Cobardes son las personas, y cobardes son los modos de actuar de esas personas. Por eso en la descripción de la cobardía están sus perfiles personológicos y sus modos de obrar. La cobardía es ajena a cualquier virtud. Ella es baja, oscura. El cobarde es siempre contenido, enquistado, encerrado. Oculta su rostro en el anonimato, en la ausencia, en el silencio. Es muy común encontrar en el cobarde un oportunista. Su cobardía la hace funcionar en pos de un beneficio personal, por lo general tan torcido como él mismo. Y, en caso de que sea necesario hacer algo, entonces él propiciará que otro lo haga, siempre otro, y él queda oculto, tras bambalinas esperando el momento para hacerse de lo suyo. El cobarde nunca es un hombre libre, porque no logra “decir lo que siente y piensa, y hacer lo que dice y quiere”. Es probablemente esto, lo que nos permite catalogarla de enfermedad del alma. Eso sí, el cobarde tiene una autovaloración blindada. No le entran ni las críticas, ni los llamados de atención, ni el rechazo que provoca. Nada. Él sigue siendo un cobarde.

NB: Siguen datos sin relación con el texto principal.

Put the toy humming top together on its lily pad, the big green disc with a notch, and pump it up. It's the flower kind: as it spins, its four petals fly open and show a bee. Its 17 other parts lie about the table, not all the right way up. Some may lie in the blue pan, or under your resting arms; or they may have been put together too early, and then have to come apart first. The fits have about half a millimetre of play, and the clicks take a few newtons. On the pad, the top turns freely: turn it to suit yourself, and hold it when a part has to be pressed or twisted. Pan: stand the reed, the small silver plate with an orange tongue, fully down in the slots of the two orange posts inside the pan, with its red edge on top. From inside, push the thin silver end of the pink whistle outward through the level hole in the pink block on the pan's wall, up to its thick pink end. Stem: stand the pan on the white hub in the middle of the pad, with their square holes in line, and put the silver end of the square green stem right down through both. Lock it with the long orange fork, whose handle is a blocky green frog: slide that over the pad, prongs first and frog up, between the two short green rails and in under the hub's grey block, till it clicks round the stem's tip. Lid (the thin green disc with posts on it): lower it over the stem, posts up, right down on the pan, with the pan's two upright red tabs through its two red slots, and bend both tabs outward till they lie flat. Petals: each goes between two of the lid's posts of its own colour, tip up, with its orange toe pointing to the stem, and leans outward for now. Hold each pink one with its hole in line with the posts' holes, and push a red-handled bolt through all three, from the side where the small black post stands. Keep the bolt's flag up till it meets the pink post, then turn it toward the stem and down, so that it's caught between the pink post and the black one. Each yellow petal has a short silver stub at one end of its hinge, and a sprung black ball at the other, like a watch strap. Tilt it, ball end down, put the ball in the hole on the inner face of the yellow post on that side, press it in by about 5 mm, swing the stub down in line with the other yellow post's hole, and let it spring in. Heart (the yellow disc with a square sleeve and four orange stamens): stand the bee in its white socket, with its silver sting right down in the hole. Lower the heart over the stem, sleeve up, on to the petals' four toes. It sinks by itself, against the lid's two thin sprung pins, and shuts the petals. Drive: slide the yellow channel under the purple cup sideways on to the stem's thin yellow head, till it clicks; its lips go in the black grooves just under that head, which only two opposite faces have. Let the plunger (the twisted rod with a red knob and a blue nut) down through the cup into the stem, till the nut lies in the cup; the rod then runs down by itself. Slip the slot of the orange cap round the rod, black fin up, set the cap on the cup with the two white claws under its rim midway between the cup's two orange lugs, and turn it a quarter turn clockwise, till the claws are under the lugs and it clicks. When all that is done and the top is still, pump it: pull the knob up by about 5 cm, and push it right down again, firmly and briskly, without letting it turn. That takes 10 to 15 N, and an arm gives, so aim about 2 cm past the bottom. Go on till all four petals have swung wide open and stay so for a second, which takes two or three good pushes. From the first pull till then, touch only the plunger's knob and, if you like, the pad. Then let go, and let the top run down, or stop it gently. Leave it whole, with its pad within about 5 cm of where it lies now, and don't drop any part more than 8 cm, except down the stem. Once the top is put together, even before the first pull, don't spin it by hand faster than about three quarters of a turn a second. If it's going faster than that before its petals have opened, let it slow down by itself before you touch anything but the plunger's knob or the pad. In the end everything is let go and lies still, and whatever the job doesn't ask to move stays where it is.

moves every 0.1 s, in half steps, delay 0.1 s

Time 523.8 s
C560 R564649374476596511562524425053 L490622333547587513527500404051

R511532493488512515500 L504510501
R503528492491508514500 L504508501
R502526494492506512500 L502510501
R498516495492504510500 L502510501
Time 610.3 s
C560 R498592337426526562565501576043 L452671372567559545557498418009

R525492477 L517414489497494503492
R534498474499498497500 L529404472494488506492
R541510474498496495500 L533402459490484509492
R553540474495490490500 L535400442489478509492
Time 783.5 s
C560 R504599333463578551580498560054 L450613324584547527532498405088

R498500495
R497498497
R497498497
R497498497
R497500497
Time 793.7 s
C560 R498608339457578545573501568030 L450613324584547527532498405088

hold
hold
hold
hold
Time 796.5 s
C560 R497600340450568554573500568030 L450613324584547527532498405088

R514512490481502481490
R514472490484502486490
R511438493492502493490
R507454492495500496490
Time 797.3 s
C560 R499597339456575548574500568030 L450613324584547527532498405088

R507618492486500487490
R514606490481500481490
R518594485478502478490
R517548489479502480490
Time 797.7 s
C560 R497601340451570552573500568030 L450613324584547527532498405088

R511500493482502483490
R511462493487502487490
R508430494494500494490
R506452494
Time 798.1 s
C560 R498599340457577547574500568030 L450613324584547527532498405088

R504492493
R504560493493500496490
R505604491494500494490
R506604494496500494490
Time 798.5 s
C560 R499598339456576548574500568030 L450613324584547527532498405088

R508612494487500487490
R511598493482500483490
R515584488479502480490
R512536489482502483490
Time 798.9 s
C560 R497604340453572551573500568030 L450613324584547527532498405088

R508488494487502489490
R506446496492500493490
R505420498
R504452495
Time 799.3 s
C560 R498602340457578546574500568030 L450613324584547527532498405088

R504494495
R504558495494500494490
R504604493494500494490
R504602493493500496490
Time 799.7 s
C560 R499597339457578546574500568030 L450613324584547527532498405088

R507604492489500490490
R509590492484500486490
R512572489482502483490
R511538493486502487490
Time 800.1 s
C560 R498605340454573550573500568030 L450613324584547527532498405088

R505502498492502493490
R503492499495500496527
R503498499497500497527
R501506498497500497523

La cobardía es como un acto de reproducción constante. Ella supone indefectiblemente la complicidad con aquello con lo que se manifiesta. De modo que al no favorecer el cambio, la crítica, la disensión, la cobardía favorece el reforzamiento, el mantenimiento de la situación. Y, como es de suponer, a la larga, la complicidad de la cobardía es destructiva incluso para lo que, o los que, complacientemente la aprueban, la consienten, la favorecen y hasta la premian. Por eso ella es un obstáculo a la virtud, al mejoramiento, al cambio.
Es cierto, como dice Silvio, que los amores cobardes no llegan a amores ni a historias se quedan ahí. No son verdaderos amores. Por eso de ellos no se escribe. Pero, con el permiso de la archiconocida sentencia, yo digo que de los cobardes sí se escribe. Se escriben ellos mismos, con su conducta reprochable. Se escriben y se ponen un cartel que dice: “Indeseables”.